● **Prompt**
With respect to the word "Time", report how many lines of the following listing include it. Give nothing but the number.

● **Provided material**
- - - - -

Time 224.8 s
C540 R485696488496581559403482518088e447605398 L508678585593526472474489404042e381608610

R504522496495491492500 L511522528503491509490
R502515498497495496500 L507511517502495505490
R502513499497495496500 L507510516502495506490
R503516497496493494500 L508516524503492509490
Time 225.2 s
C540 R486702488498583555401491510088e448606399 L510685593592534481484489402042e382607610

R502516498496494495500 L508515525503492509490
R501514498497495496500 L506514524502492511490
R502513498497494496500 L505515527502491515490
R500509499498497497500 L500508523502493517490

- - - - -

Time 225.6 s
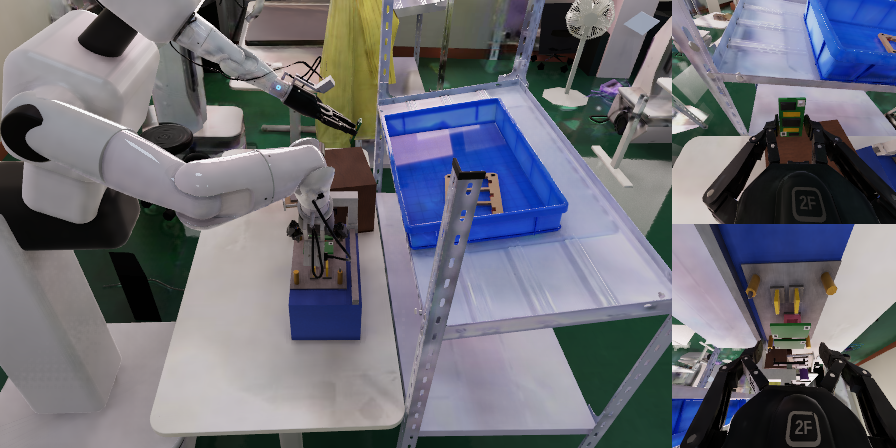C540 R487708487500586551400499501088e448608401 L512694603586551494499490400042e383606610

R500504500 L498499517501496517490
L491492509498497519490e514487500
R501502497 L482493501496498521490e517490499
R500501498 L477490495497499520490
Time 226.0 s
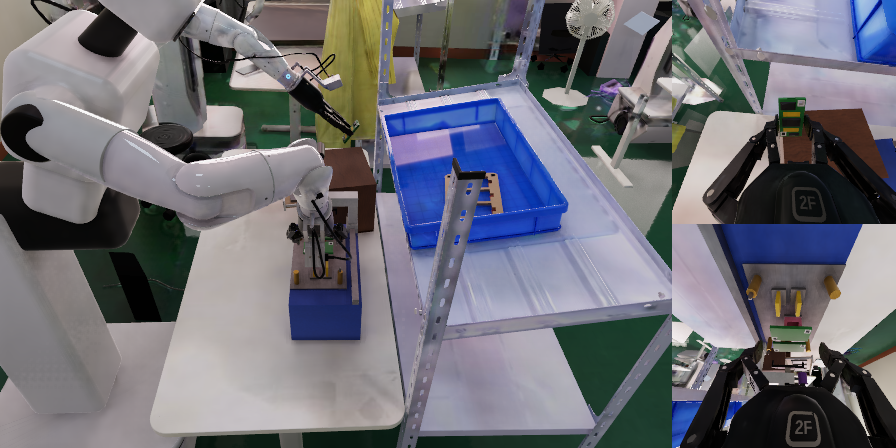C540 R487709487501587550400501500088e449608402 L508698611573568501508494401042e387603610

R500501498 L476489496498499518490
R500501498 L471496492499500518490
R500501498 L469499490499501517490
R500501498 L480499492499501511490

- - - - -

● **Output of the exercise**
4